Going crazy (the scenic route)

[mostly non-knitting content; be warned]

I'm feeling a bit thin. Bleh. I can't seem to focus on any of my projects. The argyle scarf is getting worked up fairly quickly only out of an internally-imposed obligation to finish it before Travis leaves for his next business trip to Australia in late May. He's over there right now and will not be back until the end of this month. They're just entering fall/winter weather, so I'm working hard. The dog bed has stalled after a finger-hurting rush to finally finish the tedious (but neat technique) of the applied I-Cord. All other projects (of which there are WAAAAAAAAAY too many) have been put on hold.

Been having really bad headaches that OTC pain killers do not resolve. Sinus decongestants are also powerless, it seems. Was informed that I have no neurological issues (thank God), so it is either tension headaches or "analgesic rebound headache." I was given neck stretches to do for the former and muscle relaxers to sparingly use in place of OTC pain killers for the next month to treat the latter. OMG...neck stretches are not doing anything that I can tell, and when I take a muscle relaxer, nothing happens. A similar thing happened when I was on oxycodone once. I took one and NOTHING. Didn't even get sleepy. I tried it three more nights with the same results before the doctor told me to give up. When I was getting treated for my chronic insomnia, I got put on Ambien at one point. It made me feel like I was on crack (or...at least what I think being on crack would feel like).

The worst bit of it is that I'm also waiting for my beloved Gramma to pass away. We discovered only recently that she has colon cancer. A few days after Valentine's Day, she celebrated her 98th birthday. It wasn't long after that, that they discovered something on her colon. Her CEA (Carcinoembryonic Antigen) level was at 500. In a normal person, it's only ever at 4 or 5. I went to visit her over my birthday. Her tumor is now the size of a grapefruit and although she's mostly always doped up on morphine shots AND a pain patch, she's more aware of what's happening than she was when I was there.

The trip to say good-bye was not nearly as painful as I'd expected...which isn't to say it WASN'T painful. I suppose the worst part was when she asked me who my wife was. I looked at my ring and told her I didn't have a wife. She asked "Who is your partner, then?" Knowing how she's always found my sexuality a very VERY depressing subject (she used to wake up at 2am bawling over it....), I knew she didn't mean what it sounded like she meant. I made a joke: "I don't have a partner in crime; I do all the crime myself." She laughed and said I'd better get a wife soon.

That's the last time I expect I'll ever have to hide who I am and who I love. I love that I was raised in an environment that helped keep me away from smoking and drugs...especially now that cancer's running in the family (another family member I didn't know died of colon cancer, and my dad was treated for aggressive prostate cancer). I love that they taught me how to be a gentleman and care for my fellow man. But I don't love that their religion and lack of broad-mindedness has prevented them all from really getting to know me. That's just how life goes, though, I suppose.

Meh. I needed some encouragement, and I know you all are good for it, knitting-related or not. Thank you for your camraderie...or however that's spelled.


superi's picture

I'm sorry to hear that things aren't going so well. You'll be in my thoughts! Just keep your head up and things will get better!



PhilNmtl's picture

Hey..... I am usually lurking more than writing but after reading your e-mail wasn't prepared to call it a night without responding. Sounds like life is pretty tough pull right now. I'm glad that you have the knitting to obsess about.

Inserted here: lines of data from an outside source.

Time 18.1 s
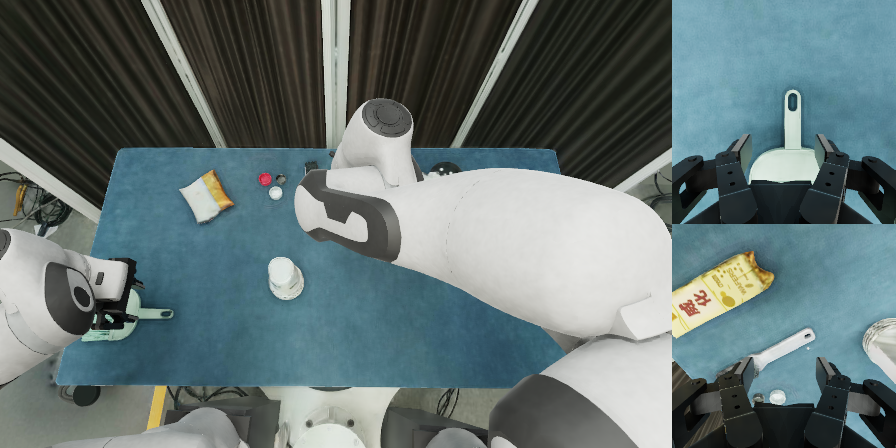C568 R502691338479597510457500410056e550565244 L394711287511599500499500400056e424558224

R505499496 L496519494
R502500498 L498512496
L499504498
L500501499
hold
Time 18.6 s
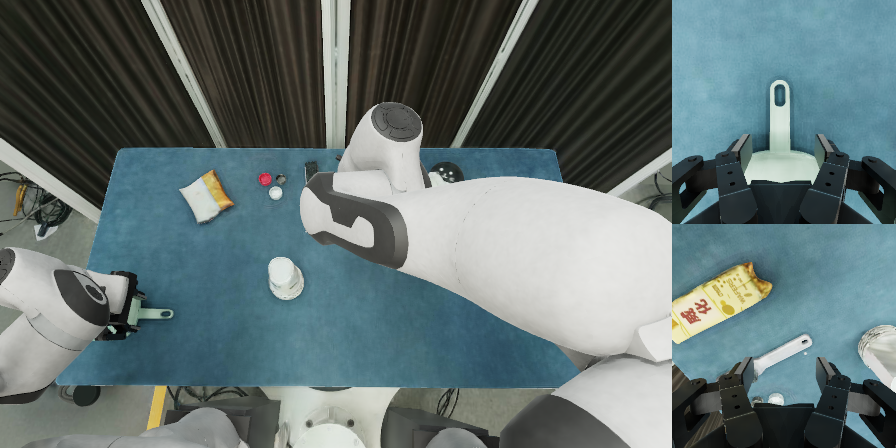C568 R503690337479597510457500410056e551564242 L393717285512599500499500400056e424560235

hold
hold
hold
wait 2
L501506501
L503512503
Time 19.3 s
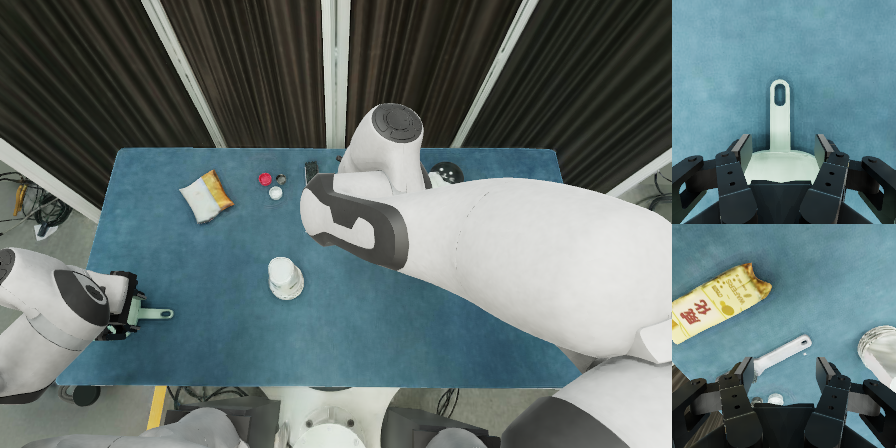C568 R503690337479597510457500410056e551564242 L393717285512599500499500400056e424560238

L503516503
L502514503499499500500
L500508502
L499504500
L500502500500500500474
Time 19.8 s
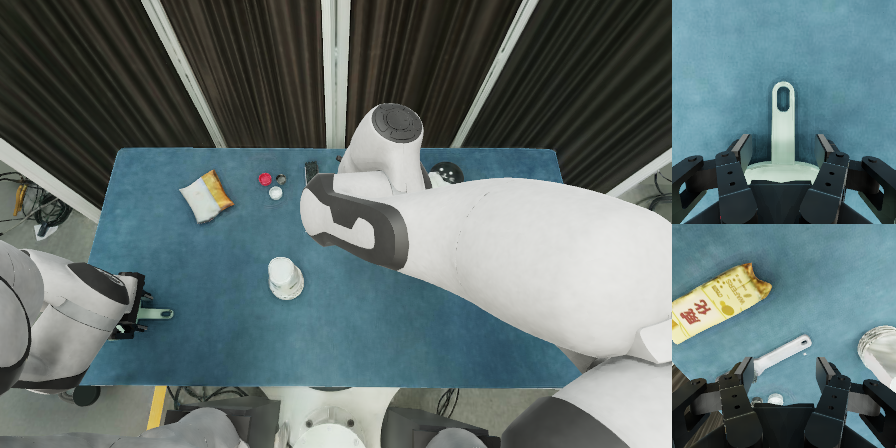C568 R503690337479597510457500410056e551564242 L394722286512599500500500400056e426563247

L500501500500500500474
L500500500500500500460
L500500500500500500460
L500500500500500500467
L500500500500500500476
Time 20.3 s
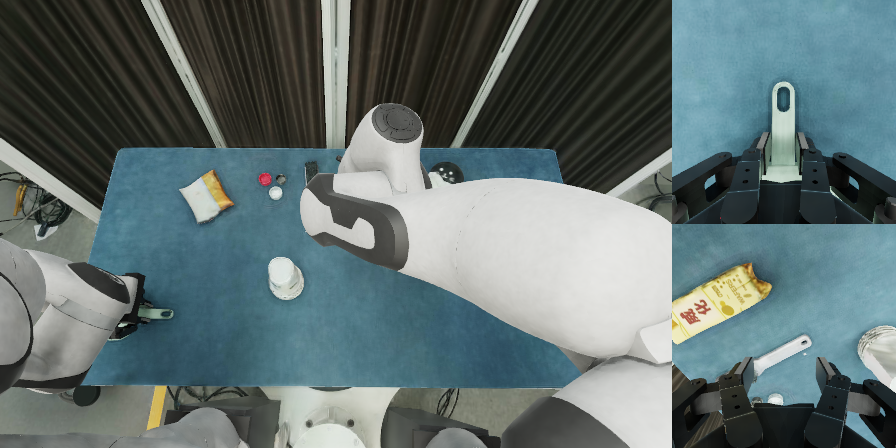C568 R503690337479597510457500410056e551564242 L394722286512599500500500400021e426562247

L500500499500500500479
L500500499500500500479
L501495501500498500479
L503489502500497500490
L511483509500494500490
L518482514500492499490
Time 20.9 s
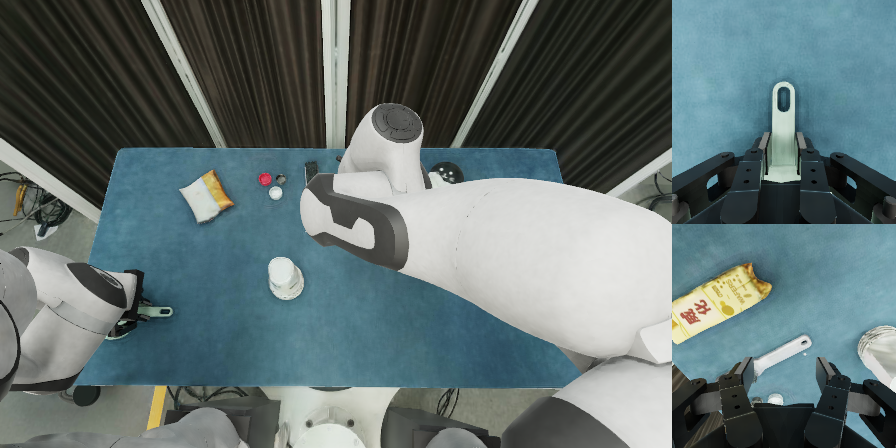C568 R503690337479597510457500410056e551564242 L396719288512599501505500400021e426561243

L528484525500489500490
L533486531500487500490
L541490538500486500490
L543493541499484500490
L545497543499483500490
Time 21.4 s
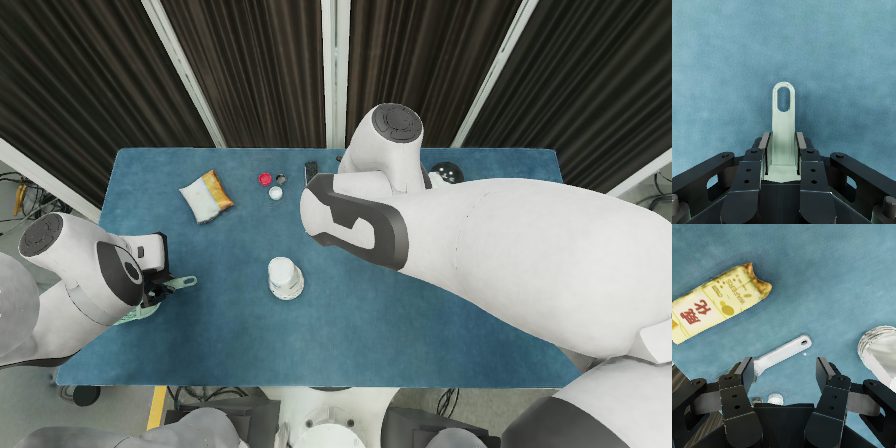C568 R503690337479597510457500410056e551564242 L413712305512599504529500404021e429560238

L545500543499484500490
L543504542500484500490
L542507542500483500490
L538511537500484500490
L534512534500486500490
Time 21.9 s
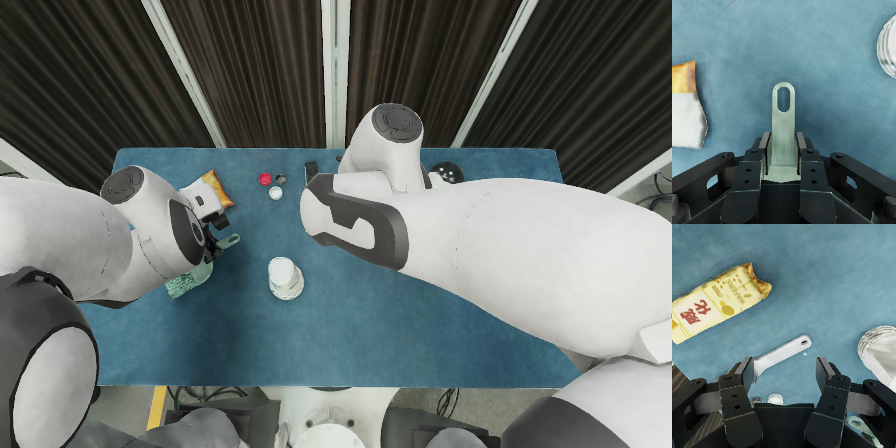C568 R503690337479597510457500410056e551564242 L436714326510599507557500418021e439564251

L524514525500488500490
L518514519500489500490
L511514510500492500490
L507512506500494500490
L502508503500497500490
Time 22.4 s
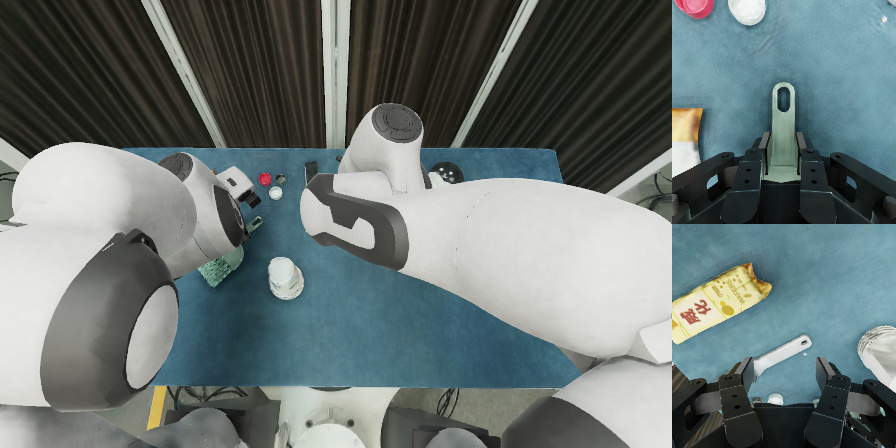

In the midst of it all, congrats for being willing to walk the last piece with your gramma. I'm convinced that bald truth isn't always all that that it is cracked up to be and that sometimes love requires holding a safe space for the other because there isn't enough time, or energy, or health, to work it all through. I continue to believe that into whatever space we pass after death that part of the healing is of the damage that our religious traditions have done. . . something about seeing through a glass darkly but then face to face . . . So in the midst of what has to be a painful denial of a part of yourself, bravo for loving her enough to make some tough choices and living the care that you were not only taught but live out.

I hope that her passage is gentle and that you are left with some fine memories of someone who has obviously held you with great care as well.

Asplund's picture

Sorry you're having a difficult time - lots of thoughts from this corner of the world!


albert's picture

No advice to offer, but sending you a prayer.

BrentCLW's picture

Love and compassion go out to you. I hope for healing of your pain and your heart, the loss of a loved one is never easy and the loss will be with you always. However, the loss does get easier to bear when you realize that their Presence in your life never goes away ever. The love shared and the lessons learned are your forever.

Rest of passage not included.